Existing capital is going to large, established funds like General Catalyst (GC) and a16z. Combined, those two funds sucked up 44% of VC fundraising in the first half of 2024. These funds are looking for one thing: monster returns within the standard 10-year fund lifespan so they can go out and do it all again. Given that, AI companies are an easier sell than the complexity of healthcare.
GC used some of its reported $6B war chest to acquire Summa Health, a non-profit hospital system, as part of an initiative dubiously named HATCO (Health Assurance Transformation Corporation—seriously, enough with the acronyms). With the ex-CEO of Intermountain Health at the helm, maybe that much money and experience is our best shot at reinventing our broken system. Then again, money can’t buy product/market fit.
Vice clauses are another problem for growth-stage women’s health companies. Though they’re not usually part of an LP agreement for seed-stage funds, religious institutions, teachers unions, university endowments, corporate pension funds, and sovereign wealth funds can limit where their money can be invested. How one defines vice ranges and depends on the LP, but it has included cannabis, porn (see: OnlyFans), and, yes, women’s sexual wellness. With one in place, partners who want to get into some areas of women’s health cannot.
At the risk of undermining everything in this piece, I often question whether venture capital is the right type of funding for healthcare. The time horizons for returns don’t match the ponderous pace of healthcare’s sales cycles. Growth hacking is hard without becoming a pill mill (see: Cerebral). Services and brick-and-mortar businesses are hard to scale and do not warrant software-style valuations. Startups are now seeing this reality reflected on term sheets. The space needs a more patient capital alternative to VC and PE.
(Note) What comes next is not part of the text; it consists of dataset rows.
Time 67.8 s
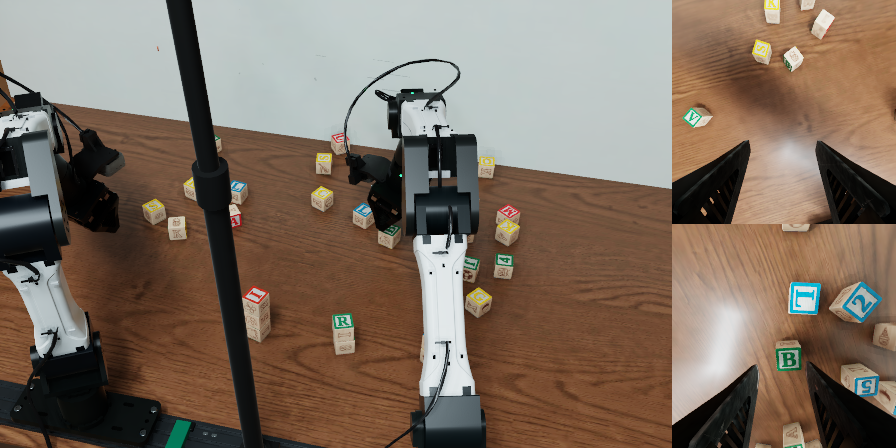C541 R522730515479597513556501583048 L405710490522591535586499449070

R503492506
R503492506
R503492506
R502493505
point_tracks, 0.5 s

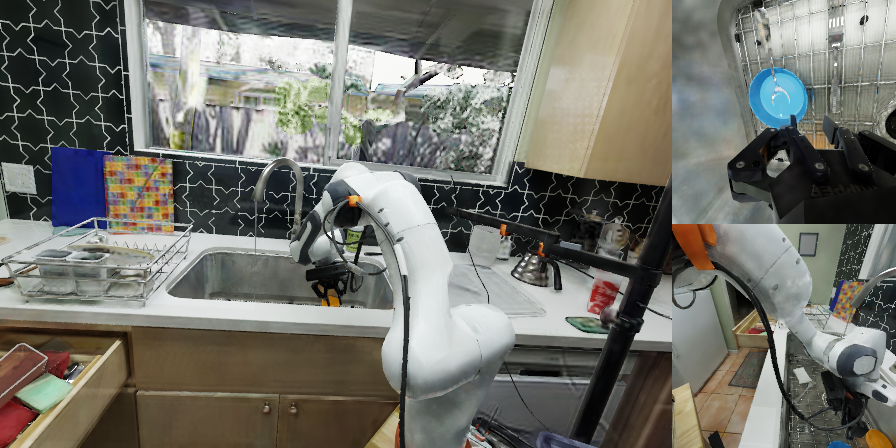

I remain optimistic about the future of women’s health. For one, after decades of exclusion, the federal government is doubling down on funding women’s health research. Jill Biden announced a $500M commitment via the Pentagon and Department of Defense. The other Biden proposed a $12B fund for the same purpose through the NIH. Private funders are committed too, with Melinda Gates pledging $250M to improve women’s mental and physical health through Pivotal Philanthropies. However, it isn’t easy for for-profit companies to access this non-dilutive, dare I say, more free-wheeling capital. And it will take a lot of money to beat the incumbents. I expect roll-ups and consolidation across women’s health going into 2025, as many compelling point solutions should exist but just can’t survive on their own.
The US pays more for healthcare than other wealthy countries and has worse outcomes even as insurers' market caps (and CEO compensation) balloon. Without the passion and persistence of startup founders, I don’t believe we will see any meaningful disruption because the existing system isn’t incentivized to do anything but continue to print money.
The sleeping giant that is women’s health is finally awake. Women’s health founders are the most passionate and driven people I’ve worked with during my many years in digital health. I love waking up doing good and doing well. So whether you’re here for arbitrage or want to be part of the movement, you’re welcome if you’re ready to fund it.
If you have thoughts about this piece, email me at [email protected]. If you can’t tell, even though I said the quiet part out loud, I love working in women’s health and believe in its potential. But I’m also ready for the narrative to change. For that to happen, we must acknowledge and work together to solve these problems.